They Lied to Us About AI

Study Guide

Overview

Mo Bitar delivers a sharp, comedic critique of the AI industry's central narrative: that AI is about to replace everyone's job. He contrasts OpenAI's internal dysfunction and product sprawl with Anthropic's disciplined focus, then pivots to the evidence that current AI tools aren't replacing developers at all. The video builds to a pointed argument that the entire AGI narrative is a bait-and-switch designed to maintain hype and investment.

Key Concepts

OpenAI's Focus Problem

In February 2026, OpenAI hired Fidji Simo from Facebook and declared a "code red" because the company had too many projects running simultaneously. The irony: the company selling AI productivity tools couldn't stay productive itself, and solved the problem with meetings rather than AI.

Product Sprawl vs. Discipline

  • OpenAI's product rampage: Sora (TikTok-like video app), Atlas (browser that MIT couldn't make sense of), ChatGPT Shopping (hallucinating ways to spend money), plus internal organizational dysfunction with teams placed under wrong divisions
  • Anthropic's focused approach: Fewer people, less money, less compute, but focused on two things: coding tools and enterprise. Claude Code became so popular that developers used it over Christmas, with the Wall Street Journal calling it a "Claude Bender"
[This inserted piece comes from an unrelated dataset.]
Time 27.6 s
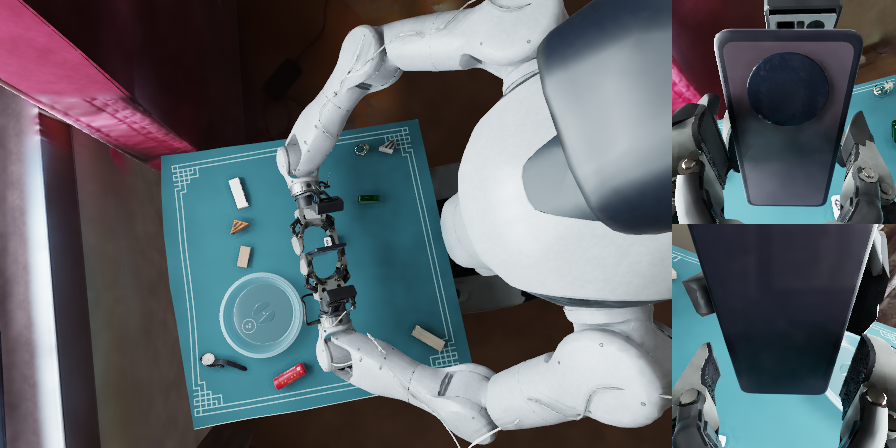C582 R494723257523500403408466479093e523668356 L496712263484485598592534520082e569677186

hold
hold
The METR Study: AI Made Developers Slower

A randomized controlled study by METR recruited 16 senior developers working on real codebases with real tasks. The finding: when using AI, they were 19% slower. While 41% of code is now AI-generated, the productivity gains aren't materializing. Bitar argues AI is "creating a second job for developers, not replacing them" because someone still has to review all the AI-generated code.

The AGI Bait-and-Switch

  • Companies released LLMs and called them "AI," generating massive hype
  • When people realized LLMs are sophisticated autocomplete (predicting the next word based on patterns), not actual intelligence, the industry rebranded the goal as "AGI"
  • The $300 billion raised was based on calling a "fast bullshit generator" AI, then telling people the "real" AI is coming later
  • LLMs cannot learn on the job; they can only do what a lab trained them on tasks generic enough to appear millions of times on the internet

Why Your Company's Work Is AI-Proof

Every company has unique internal tools, proprietary systems, and undocumented processes that require deep judgment and company context. This work doesn't exist anywhere on the internet for an LLM to train on. The thing that could replace your job (AGI) is imaginary, and the thing that's real (LLMs) can't replace your job.

Key Quotes

  • "The company selling you the productivity tool got less productive. That's like a sleep doctor falling asleep during your appointment."
  • "We never actually invented AI. We invented a very fast bullshit generator, called it AI long enough to raise $300 billion."
  • "The thing that could replace your job, AGI, is imaginary. And the thing that's real can't replace your job. And the entire industry is praying you don't notice this difference."

Critical Analysis

Bitar's argument is deliberately provocative and one-sided. The METR study is real but limited (16 developers). The 19% slowdown finding has been contested and may reflect the learning curve of new tools rather than their inherent limitations. His framing of LLMs as "autocomplete" is technically reductive, though it captures a valid point about the gap between marketing claims and current capabilities. The strongest part of his argument is the observation about company-specific, undocumented knowledge being inherently resistant to AI automation.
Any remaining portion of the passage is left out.